Oblivion

16 Guanabara


Minha cidade não tem estrelas...

Mas tem corpos celestes famintos pela luz.

Tem o sangue de uma chacina, coroada por uma cruz,

E águas profundas e insalubres de uma enorme baía,

Que liga os pontos da minha cidade,

E a nomeia com um velho apelido de embarcação à vela.

Tem os piches e grafites como pintura à aquarela,

E residentes sem casa que moram perto dela.

Há o deslumbre da importância colonial,

Misturada às belezas únicas de seu extenso litoral.

Minha cidade tem morros...

E do alto de cada um deles, há uma visão única e peculiar.

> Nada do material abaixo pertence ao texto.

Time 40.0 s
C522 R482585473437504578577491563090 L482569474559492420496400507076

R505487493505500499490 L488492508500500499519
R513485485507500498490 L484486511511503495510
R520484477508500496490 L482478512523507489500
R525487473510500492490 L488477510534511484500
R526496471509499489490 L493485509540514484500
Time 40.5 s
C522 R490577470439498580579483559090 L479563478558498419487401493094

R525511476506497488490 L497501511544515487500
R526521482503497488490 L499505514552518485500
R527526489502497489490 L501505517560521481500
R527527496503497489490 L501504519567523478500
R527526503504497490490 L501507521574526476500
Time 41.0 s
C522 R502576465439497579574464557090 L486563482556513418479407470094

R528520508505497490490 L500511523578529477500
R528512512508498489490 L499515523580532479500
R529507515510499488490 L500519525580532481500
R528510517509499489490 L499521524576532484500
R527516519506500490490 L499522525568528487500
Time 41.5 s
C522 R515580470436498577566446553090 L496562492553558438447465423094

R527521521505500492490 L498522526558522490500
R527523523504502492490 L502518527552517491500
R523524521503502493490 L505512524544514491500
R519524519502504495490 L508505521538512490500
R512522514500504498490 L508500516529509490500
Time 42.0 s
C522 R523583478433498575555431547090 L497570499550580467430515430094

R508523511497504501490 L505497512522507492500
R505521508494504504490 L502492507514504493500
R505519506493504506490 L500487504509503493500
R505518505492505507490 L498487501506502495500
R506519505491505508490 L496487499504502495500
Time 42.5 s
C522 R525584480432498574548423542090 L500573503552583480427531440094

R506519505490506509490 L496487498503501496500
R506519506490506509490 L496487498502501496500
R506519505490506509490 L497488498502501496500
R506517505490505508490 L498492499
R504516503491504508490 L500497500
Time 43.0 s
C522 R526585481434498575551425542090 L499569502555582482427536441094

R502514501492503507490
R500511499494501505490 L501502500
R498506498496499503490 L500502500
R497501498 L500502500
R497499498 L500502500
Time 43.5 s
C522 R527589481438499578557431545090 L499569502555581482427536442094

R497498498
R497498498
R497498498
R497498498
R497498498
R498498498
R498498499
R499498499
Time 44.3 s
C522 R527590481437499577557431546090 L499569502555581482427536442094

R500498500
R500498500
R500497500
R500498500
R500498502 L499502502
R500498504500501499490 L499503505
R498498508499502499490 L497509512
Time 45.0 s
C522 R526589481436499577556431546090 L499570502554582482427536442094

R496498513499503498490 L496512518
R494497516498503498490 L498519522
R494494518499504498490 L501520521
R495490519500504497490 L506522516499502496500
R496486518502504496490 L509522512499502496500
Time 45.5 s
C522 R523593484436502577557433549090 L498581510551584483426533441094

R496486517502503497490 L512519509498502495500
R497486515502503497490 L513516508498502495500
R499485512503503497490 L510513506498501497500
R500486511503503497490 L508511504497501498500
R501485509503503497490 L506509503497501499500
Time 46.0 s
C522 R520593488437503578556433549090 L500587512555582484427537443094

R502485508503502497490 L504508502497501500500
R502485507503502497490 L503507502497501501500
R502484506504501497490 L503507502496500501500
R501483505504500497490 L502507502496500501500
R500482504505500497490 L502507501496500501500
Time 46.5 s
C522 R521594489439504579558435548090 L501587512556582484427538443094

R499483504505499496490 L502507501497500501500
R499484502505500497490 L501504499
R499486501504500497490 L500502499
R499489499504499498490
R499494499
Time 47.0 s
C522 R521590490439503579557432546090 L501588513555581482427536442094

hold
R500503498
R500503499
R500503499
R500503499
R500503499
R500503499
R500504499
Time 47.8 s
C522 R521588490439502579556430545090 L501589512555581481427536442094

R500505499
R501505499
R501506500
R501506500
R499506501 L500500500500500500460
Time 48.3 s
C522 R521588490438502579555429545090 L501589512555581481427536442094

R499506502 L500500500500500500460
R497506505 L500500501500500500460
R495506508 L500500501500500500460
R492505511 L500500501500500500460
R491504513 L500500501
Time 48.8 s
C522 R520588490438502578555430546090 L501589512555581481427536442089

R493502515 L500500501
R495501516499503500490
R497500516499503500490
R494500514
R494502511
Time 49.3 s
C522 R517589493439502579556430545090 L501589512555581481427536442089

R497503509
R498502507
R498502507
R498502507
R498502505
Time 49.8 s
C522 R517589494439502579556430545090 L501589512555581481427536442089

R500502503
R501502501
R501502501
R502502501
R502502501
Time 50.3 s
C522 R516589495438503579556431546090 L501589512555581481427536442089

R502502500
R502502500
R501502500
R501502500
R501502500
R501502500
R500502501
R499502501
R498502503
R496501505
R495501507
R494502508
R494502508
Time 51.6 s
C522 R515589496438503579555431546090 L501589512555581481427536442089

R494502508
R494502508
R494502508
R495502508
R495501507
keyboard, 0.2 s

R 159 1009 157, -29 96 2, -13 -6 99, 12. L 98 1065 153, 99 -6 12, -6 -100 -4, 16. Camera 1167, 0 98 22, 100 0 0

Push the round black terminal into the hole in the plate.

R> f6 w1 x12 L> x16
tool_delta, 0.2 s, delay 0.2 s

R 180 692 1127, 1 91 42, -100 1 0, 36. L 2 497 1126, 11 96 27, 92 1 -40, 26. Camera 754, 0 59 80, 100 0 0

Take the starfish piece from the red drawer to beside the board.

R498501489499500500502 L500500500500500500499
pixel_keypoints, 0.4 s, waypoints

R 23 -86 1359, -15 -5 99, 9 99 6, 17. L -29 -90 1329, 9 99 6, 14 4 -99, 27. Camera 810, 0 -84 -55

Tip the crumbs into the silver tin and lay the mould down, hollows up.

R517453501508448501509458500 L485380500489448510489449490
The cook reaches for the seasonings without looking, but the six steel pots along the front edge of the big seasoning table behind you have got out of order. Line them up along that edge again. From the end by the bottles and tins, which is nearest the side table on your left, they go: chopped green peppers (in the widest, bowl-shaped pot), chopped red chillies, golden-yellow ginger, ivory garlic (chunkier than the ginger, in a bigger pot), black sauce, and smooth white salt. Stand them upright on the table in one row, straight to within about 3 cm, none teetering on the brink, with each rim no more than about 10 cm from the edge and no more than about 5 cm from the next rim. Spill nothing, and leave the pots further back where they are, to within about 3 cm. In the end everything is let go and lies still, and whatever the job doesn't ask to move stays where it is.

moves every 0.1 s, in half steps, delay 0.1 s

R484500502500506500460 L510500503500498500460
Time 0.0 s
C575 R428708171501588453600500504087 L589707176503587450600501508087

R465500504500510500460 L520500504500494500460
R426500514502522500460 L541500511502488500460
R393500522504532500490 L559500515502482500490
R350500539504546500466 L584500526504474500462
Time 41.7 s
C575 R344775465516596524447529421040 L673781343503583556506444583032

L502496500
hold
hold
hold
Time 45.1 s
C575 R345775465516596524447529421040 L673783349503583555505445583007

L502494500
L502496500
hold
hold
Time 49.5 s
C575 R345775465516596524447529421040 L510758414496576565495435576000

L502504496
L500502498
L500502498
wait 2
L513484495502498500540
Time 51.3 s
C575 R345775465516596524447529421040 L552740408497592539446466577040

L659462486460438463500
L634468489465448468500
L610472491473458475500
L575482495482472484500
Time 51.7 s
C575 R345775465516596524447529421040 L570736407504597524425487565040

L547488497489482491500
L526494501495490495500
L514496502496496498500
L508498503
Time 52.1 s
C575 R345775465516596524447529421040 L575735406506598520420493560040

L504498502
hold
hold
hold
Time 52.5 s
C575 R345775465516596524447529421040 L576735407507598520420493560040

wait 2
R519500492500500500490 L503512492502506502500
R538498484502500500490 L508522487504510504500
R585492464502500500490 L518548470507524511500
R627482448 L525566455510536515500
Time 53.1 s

Há também o perigo d’onde pisar;

Como o receio do “quão tarde está”.

Pela alameda de uma movimentada avenida,

Nossa Senhora deve caminhar,

E se deleitar da beleza opaca,

Onde o sol só queima se você deixar.

Nos jardins da minha cidade,

Há árvores de existência milenar.

Há o Cristo, acima de um monte, para nos abençoar.

Redentor às belezas tão únicas desse lugar.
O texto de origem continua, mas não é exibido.